Blue Jean opens with our eponymous teacher watches that most mundane staples of 1980s Saturday night culture: Cilla Black’s Blind Date. A symbol if ever there was one of heteronormativity, it’s also notable that Black was herself a champion of Thatcher’s government. It’s incredible how much insight this first, stark image gives into Jean’s inner life. That she is alone, that she has chosen (albeit from the admittedly limited selection of 80s telly) this icon of aspirational heteronormativity speaks already to a deeply unresolved yearning inside her. A life that she wants that isn’t hers, or indeed her. As she dyes her hair blonde – a motif that will be repeated later at a key turning point – Jean hides even when there is no one else to hide from. Later, discussing Blind Date, she will tell her girlfriend, Viv (Kerrie Hayes), that not everything is political. Are you sure about that, Jean?

As she drives to work, signs of the world’s hostility are all around: the radio news reports that Section 28 has recently come into effect. A Tory billboard looms at her from the street shrieking about “moral values”. Jean impassively turns the radio off, stares straight ahead, but they remain there all the same.

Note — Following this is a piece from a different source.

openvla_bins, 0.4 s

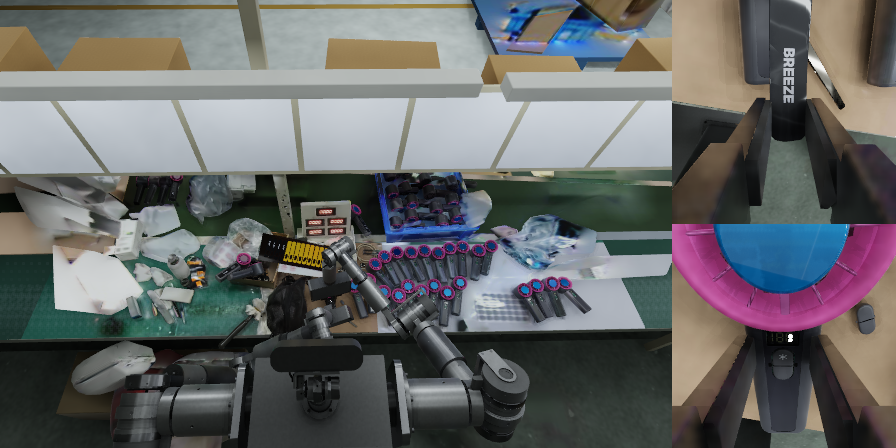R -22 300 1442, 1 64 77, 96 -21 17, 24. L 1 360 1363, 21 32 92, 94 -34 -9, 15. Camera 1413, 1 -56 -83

It is no exaggeration to say that Oakley has crafted a vision of dystopia: for gay and non-conforming people in Thatcherite Britain, reality exists on two planes: the first is the world of aspiration, family values, buy-your-council-house and City-Boy economics, the second – at least for Jean – is one of terror, suspicion, marginalisation and the threat moral and financial ruin.

Victor Seguin’s wonderfully gritty cinematography speaks to a tradition of social realist British dramas that emerged during the 1970s and 80s, many of which focussed on working class lives and stories of hardship, redemption and coming of age narratives. There is something of Kes, Gregory’s Girl, Rita, Sue and Bob Too, as well as 2006’s This is England in the mix here, but Blue Jean is its own story, too. All tragic heroes need a flaw and Jean’s is fear: her relationship with the gorgeous, caring Viv is strained to the limit because she is too scared to come out, and fear will ultimately lead someone to a profound betrayal of trust. Yet Blue Jean is fundamentally a hopeful film: knowing that that revolting clause was ultimately (belatedly) quashed, the film neither diminishes nor overplays minor acts of resistance – that horrid Tory poster can later be seen vandalised.

It’s a truism that period fiction is always really about the present. And so it is true about Blue Jean. As the forces of hate and bigotry now mobilise against another group of nonconforming people – transgender and non-binary people – the same ludicrous arguments, nonsense moralising and pearl clutching are deployed as they were (and often still are) against gay people. The arc of history bends against hate, but not without profound struggle, loss and pain; fear numbs action, convinces us not to move or to protect our allies. It is very easy for straight, cisgender white male writers like this one to say these things: it is harder to act to protect those less able to protect themselves.